Categoría: Escritos

  • Escritores

    Expresamos;
    Sofocados y saltando por el precipicio,
    para matarnos en un suicidio de sentimientos;
    que se acumulan,
    que abruman,
    que avergüenzan.
    Expresamos;
    para no morirnos nunca.
    Es un antídoto,
    la medicina,
    -la droga-
    al delirio.
    A aquello que nos hace levitar
    y, luego, frenar
    en seco.

  • Abundancia de significado

    Y es que cuando parece que falta una palabra en una frase, es porque hay abundancia de significado lleno de sentimiento.

  • Superfície

    Veo que no entendéis, que no comprendéis. Que no vais más allá. Que os quedáis estancados. Las palabras, al fin y al cabo, no dicen nada concreto. Carecen de significado y gracias a la falta de este abunda la escritura mal escrita. Pero si por un momento, todos, nos paramos a leer con significado y preguntándonos, llegaremos. Alcanzaremos a comprender, a dudar y a tener criterio.

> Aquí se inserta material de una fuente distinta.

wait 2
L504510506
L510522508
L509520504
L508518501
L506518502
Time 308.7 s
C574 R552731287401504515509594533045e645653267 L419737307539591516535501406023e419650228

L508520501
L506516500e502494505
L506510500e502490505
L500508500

Aquel que pocos tienen.
    Porque las frases son abundantes de todo aquello inexistente.
    Entre letras, pestañas y sentidos acabamos entendiendo y llegando a conclusiones increíbles.

  • Pasado

    Yo tuve un pasado también.
    Quiero repetir, justamente, aquella etapa.
    Revivirla y seguir sin determe a pesar de las consecuencias.
    Porque quiero sentir el aleteo que harán mis alas una vez empiece el vuelo.
    Será espectacular, lleno de grietas pero espectacular.

  • Actitud de vivir

    Tener ilusión por la vida,
    por las cosas cotidianas
    y por nuevos proyectos.
    Esa es la actitud.

  • Plasmar sentimientos

    Escribir duele,
    y leer aquello escrito
    mientras se siente,
    mata.

  • Me pasa

    Me pasa que empiezo y no termino,
    que empiezo y no termino.
    -Que empiezo y no termino-,
    aquello empezado.
    Y es raro, supongo, y fastidioso.

  • Aquello

    Aquello de que, en un momento del día, quería escribir. Me apetecía. Desistí, me eché para atrás. El tiempo se comió mi inspiración, quitándome -arrancándome- los dedos. Los dedos mágicos,
    los dedos invisibles,
    los dedos ocultos.
    Aquellos que no se ven.
    Que ya no vibran, ni cantan ni bailan.
    Y esos, desde mi sombra, son una parte mía.

  • A veces

    A veces grito,
    pero nadie me escucha
    porque es un suspiro
    tan sutil e inexplicable
    que no se palpa en
    la realidad.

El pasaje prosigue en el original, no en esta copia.